Santa Rosa City Schools trustees heard a multi‑hour reportback on a recent staff visit to Bellflower Middle‑High School and discussed how elements of that site’s model might inform the district’s expanding 7–12 secondary redesign.
Director Pastor (district staff) and visiting site leaders framed the Bellflower trip as one of several case studies the district is considering as part of phase‑two redesign work. "The visit to Bellflower...provided our staff an opportunity to observe a district that had been doing this successfully for some time," a presenter said, noting the goal was to identify practices that could inform Santa Rosa’s implementation.
Ashley Bell, a history teacher at Santa Rosa High who prepared the slide presentation, said Bellflower’s schedule (an eight‑period day with built‑in staff collaboration) allowed the site to offer more electives to both middle and high school students and to embed daily prep and meeting time for teachers. "Adding periods gives more access to electives and other things for our English language learners and for our special education students," Bell said.
The visiting team repeatedly contrasted staffing and counseling ratios. Presenters cited Bellflower as having a 300:1 counselor ratio and multiple on‑site classified staff and security personnel; several speakers noted Santa Rosa sites report counselor ratios closer to 400:1 and predicted some sites would face ratios approaching 700:1 under current configurations. Presenters said many of the Bellflower figures were self‑reported and not verified by the visiting team.
Bellflower’s administrators reportedly use Title I funds to staff campus positions; one presenter said a Bellflower site cited roughly $1 million in Title I site allocations and used that money for on‑site staff and student supports. "We were shocked — we were blown away," a teacher on the visit said, adding the contrast highlighted how different funding priorities can change campus conditions.

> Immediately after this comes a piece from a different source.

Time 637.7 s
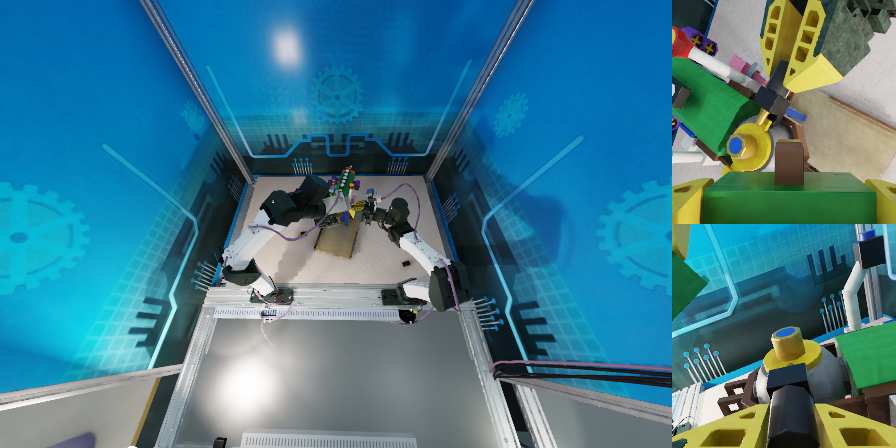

Board members asked several practical questions: whether Bellflower’s model is transferable given differences in district size and feeder patterns; whether merged sites would be operated as single schools or two separate programs on one campus; how athletics and transportation would be handled under a combined 7–12 model; and whether Santa Rosa has budgeted the release time and staffing to replicate Bellflower’s level of on‑site adult support.
Trustees and presenters agreed on two themes: Bellflower’s apparent strengths stem from prioritizing site staffing and building time for collaboration into the day, and Santa Rosa will need explicit, site‑level intentionality and a multi‑year plan to adopt elements of the model without undermining current programs.
Next steps include continued staff analysis, requests for more detailed budget and Title I allocation data, and follow‑up presentations next year as the district refines how 7–12 structures will be organized and resourced.